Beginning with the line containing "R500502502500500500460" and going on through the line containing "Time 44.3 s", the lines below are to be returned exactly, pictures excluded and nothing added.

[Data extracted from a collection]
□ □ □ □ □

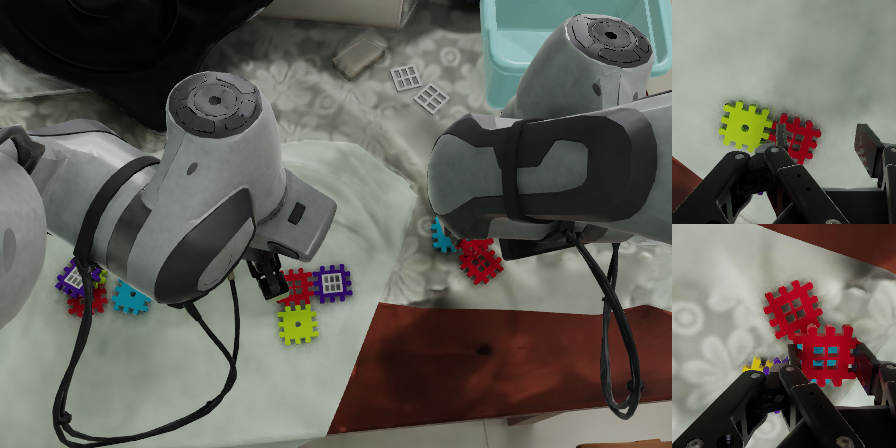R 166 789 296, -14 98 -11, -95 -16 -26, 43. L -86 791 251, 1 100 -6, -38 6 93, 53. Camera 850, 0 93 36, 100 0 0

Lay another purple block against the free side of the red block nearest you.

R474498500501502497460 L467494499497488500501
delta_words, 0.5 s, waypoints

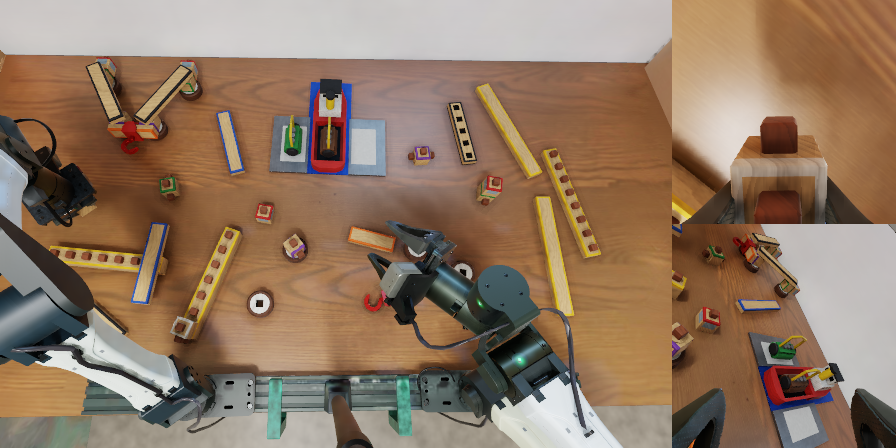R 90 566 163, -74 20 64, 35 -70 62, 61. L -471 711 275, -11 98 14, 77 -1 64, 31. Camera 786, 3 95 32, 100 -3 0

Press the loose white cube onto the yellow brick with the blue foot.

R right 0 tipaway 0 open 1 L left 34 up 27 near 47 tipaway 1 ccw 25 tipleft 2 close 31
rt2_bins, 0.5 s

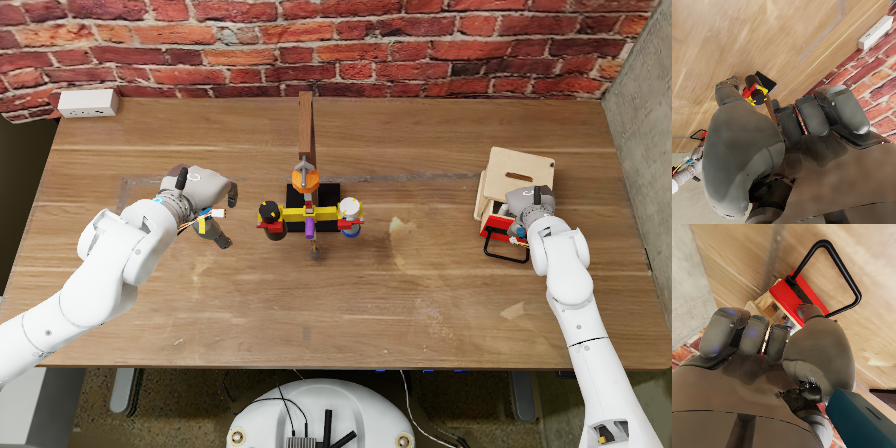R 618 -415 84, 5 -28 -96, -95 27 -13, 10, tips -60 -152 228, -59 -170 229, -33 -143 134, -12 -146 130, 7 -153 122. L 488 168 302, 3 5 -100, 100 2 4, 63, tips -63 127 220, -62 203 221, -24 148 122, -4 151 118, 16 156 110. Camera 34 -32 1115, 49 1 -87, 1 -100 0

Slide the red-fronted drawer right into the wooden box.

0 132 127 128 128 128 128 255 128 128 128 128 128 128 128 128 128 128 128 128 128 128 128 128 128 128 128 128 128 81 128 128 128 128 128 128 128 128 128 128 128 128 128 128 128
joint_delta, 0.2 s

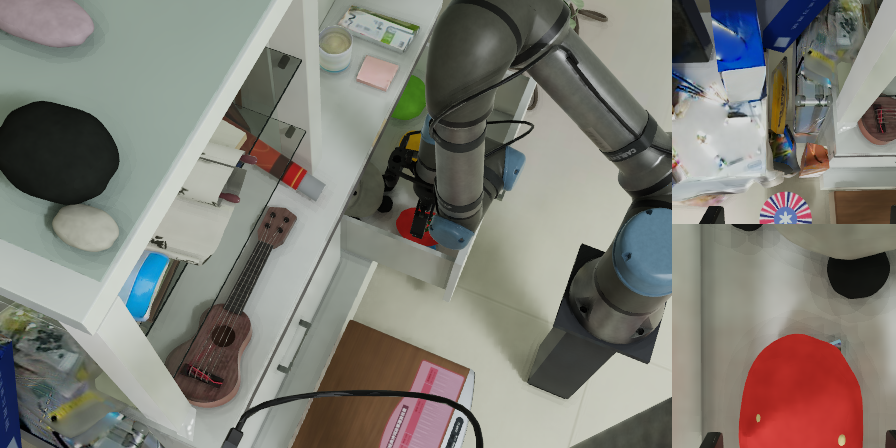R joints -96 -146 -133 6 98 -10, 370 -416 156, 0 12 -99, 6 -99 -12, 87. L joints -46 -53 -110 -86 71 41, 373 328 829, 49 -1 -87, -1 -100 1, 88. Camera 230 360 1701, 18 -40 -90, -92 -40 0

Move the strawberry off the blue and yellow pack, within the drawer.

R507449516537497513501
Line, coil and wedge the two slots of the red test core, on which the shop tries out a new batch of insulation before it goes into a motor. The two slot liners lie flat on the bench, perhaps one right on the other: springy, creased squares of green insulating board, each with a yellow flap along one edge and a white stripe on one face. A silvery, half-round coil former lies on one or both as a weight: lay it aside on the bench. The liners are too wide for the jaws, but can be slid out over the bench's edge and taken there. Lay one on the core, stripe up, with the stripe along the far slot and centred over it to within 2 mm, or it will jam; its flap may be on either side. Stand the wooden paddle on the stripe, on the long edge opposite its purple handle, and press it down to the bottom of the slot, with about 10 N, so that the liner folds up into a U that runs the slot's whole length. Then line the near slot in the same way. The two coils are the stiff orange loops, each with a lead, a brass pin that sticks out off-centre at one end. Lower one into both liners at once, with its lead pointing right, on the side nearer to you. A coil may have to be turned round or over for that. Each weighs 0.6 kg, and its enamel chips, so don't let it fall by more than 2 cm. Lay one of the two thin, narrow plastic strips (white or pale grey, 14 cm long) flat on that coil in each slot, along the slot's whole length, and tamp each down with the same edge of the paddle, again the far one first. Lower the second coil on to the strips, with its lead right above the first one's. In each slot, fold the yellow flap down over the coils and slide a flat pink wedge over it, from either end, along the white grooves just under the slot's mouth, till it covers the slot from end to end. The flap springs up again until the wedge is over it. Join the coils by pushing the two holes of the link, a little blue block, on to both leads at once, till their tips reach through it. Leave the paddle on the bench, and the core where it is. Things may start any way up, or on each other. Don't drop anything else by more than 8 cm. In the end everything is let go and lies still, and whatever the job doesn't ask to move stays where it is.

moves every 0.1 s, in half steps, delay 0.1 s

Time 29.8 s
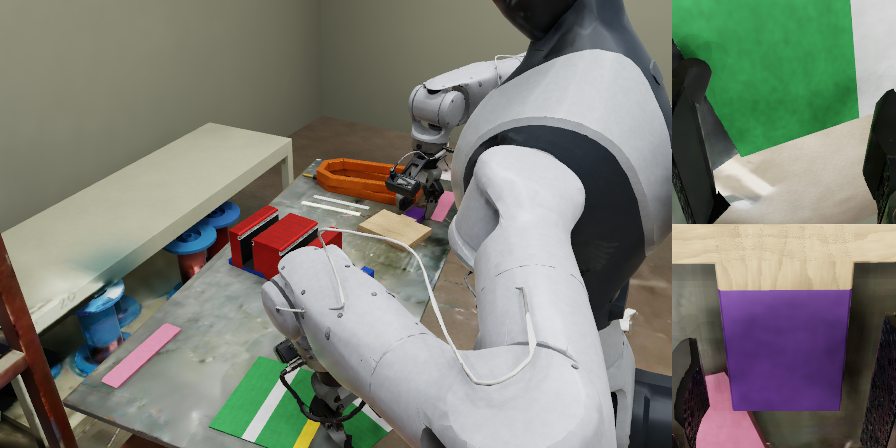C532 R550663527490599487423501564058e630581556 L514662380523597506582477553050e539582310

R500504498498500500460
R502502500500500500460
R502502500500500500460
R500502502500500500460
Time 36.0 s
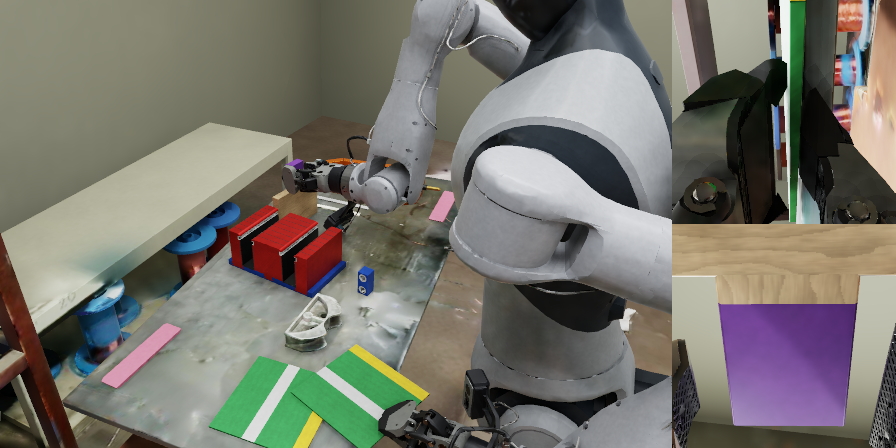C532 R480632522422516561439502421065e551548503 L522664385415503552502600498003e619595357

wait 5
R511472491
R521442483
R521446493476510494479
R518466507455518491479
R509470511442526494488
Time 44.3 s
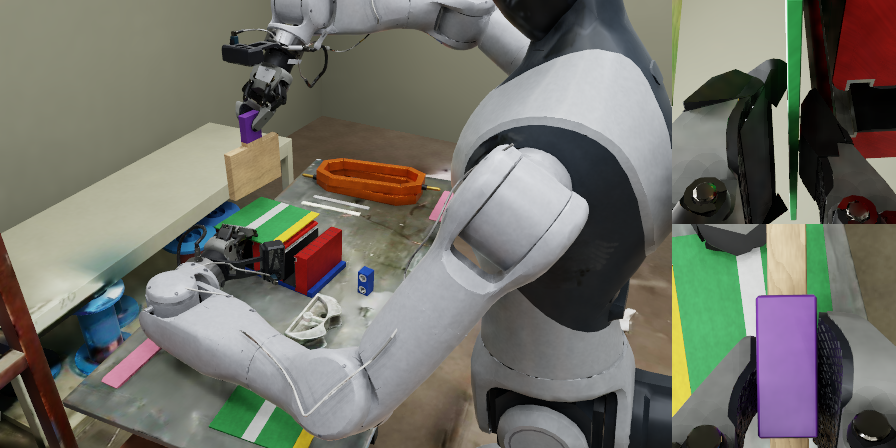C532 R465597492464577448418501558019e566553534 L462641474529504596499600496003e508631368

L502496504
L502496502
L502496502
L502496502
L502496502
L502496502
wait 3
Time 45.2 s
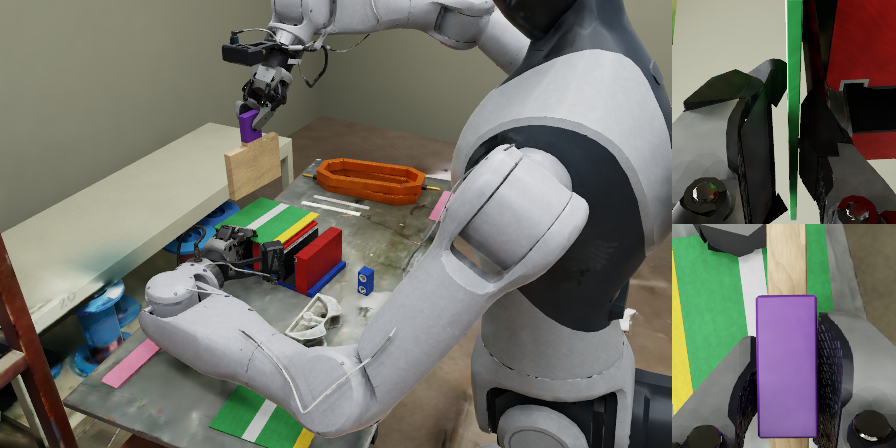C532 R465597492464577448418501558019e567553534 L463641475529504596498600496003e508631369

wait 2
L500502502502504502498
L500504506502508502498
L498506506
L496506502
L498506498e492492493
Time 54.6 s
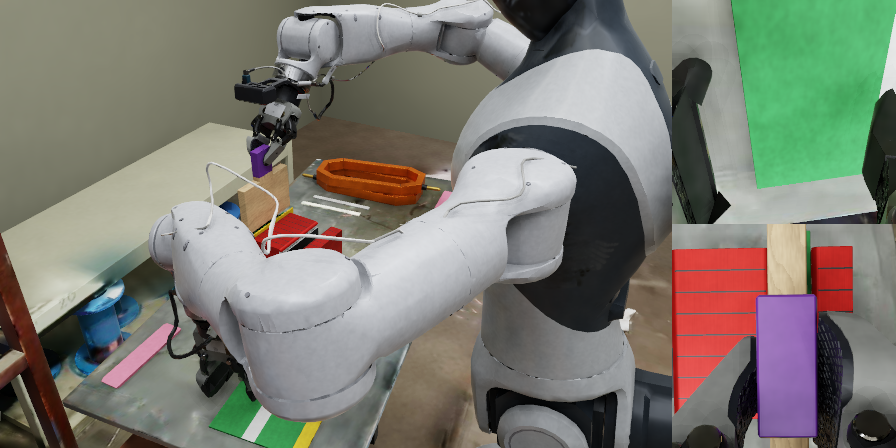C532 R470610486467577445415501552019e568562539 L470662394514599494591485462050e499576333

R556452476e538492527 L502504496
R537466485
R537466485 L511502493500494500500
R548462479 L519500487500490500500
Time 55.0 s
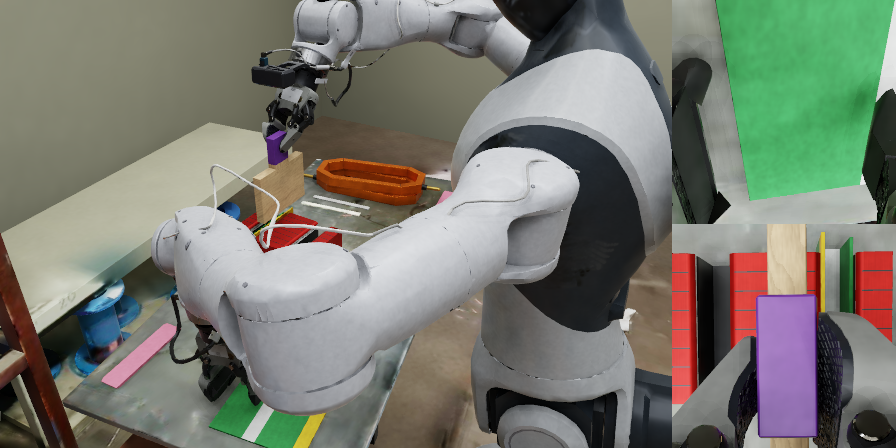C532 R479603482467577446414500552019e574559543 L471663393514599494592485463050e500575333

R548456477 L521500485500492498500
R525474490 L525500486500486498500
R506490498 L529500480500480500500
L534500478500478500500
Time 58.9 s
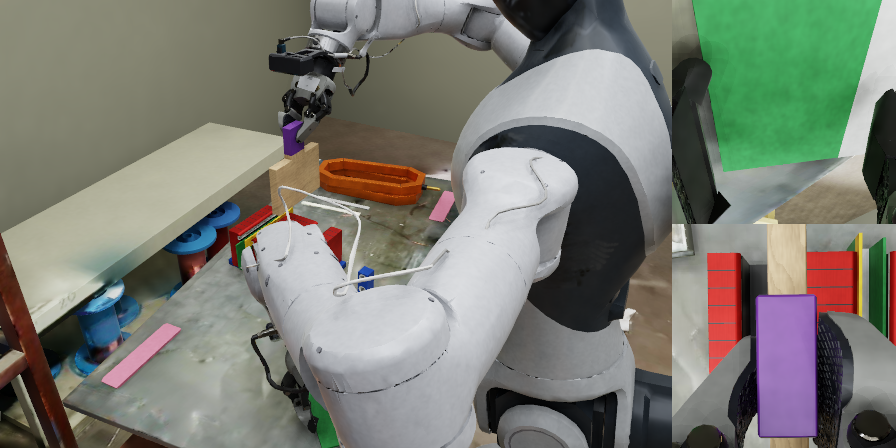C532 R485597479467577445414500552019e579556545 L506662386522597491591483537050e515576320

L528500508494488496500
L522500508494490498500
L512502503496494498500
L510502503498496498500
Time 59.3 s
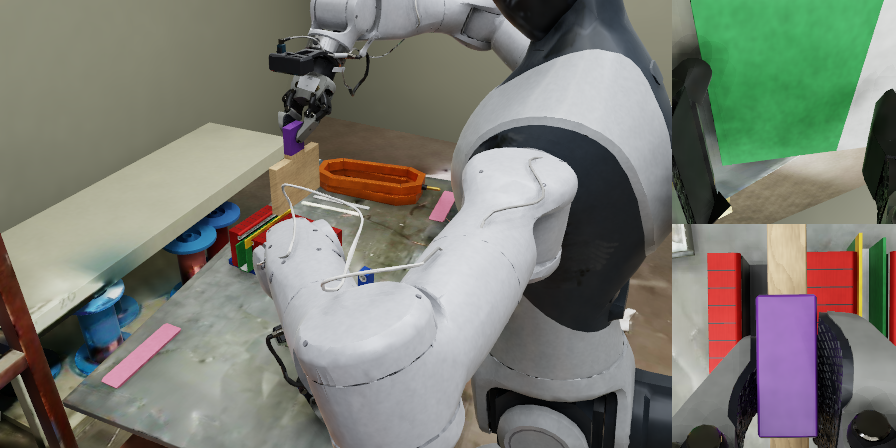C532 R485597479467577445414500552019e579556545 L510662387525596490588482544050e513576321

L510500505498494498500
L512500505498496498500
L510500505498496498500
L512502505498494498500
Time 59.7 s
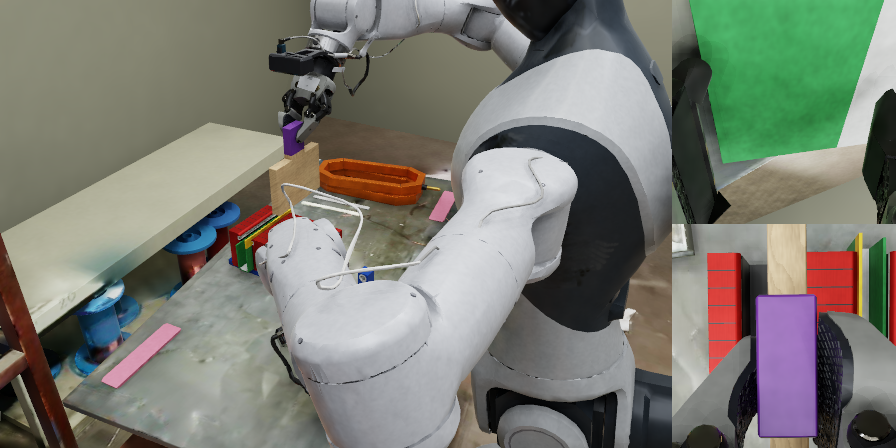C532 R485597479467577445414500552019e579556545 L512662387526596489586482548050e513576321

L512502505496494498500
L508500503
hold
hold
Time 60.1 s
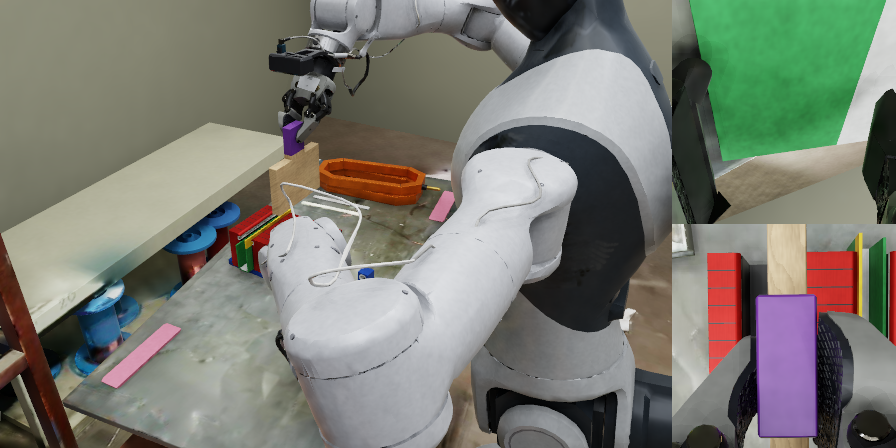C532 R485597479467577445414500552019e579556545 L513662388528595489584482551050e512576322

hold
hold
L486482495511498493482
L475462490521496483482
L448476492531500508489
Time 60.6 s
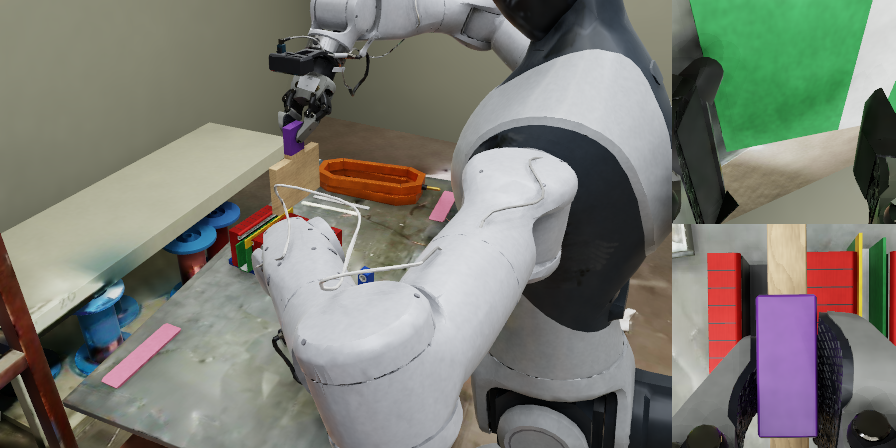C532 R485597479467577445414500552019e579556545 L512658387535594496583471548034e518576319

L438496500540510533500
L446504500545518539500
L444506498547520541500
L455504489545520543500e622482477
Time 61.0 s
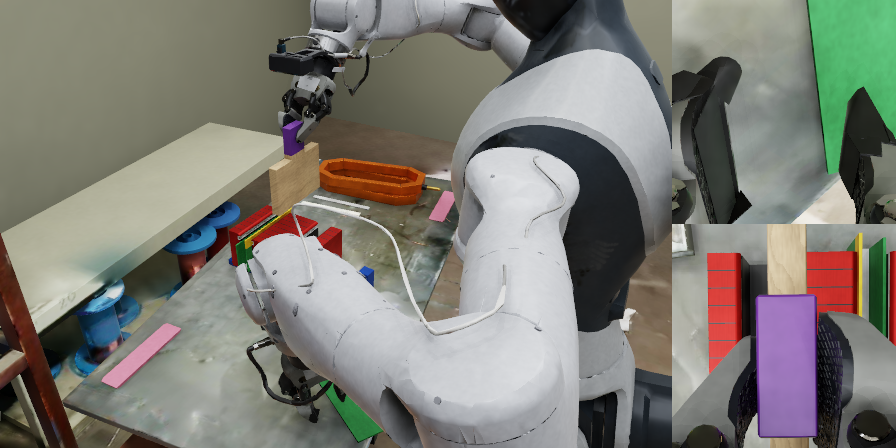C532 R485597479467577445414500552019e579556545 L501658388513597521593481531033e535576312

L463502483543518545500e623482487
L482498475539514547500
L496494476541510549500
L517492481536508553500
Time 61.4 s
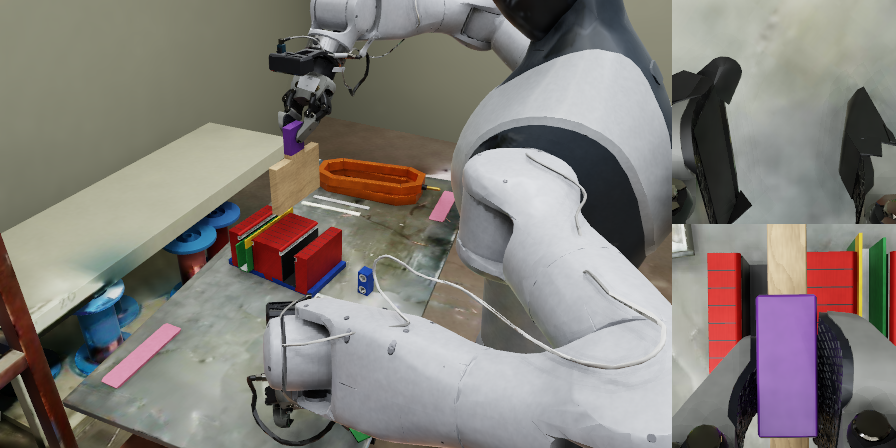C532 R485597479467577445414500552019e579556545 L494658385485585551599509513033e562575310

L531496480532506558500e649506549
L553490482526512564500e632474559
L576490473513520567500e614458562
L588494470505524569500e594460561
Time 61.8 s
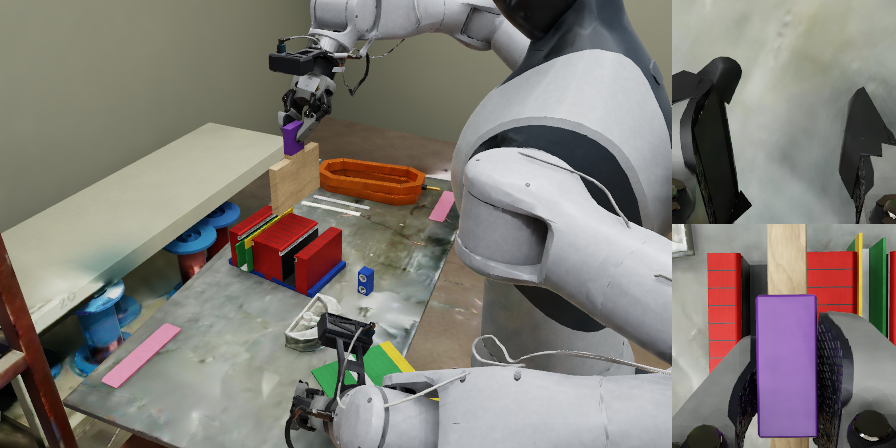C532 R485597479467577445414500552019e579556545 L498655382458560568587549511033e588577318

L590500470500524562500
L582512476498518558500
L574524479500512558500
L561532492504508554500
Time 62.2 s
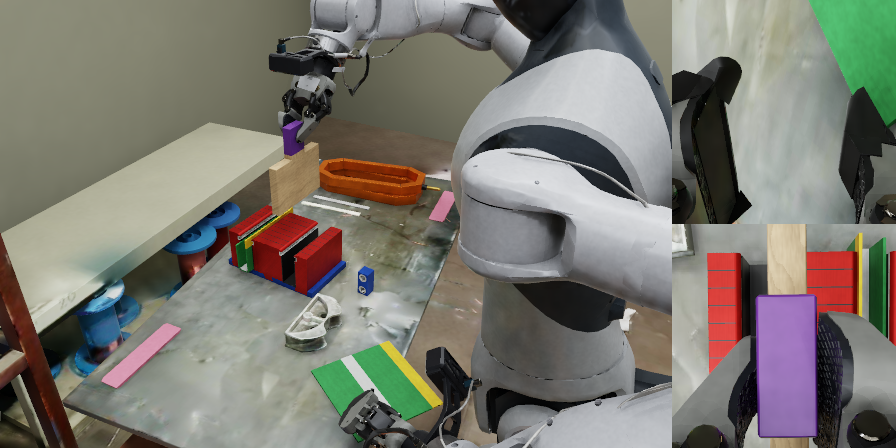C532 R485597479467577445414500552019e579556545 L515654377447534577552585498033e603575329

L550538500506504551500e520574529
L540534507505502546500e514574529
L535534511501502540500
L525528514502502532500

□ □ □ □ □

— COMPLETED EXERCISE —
R500502502500500500460
Time 36.0 s
C532 R480632522422516561439502421065e551548503 L522664385415503552502600498003e619595357

wait 5
R511472491
R521442483
R521446493476510494479
R518466507455518491479
R509470511442526494488
Time 44.3 s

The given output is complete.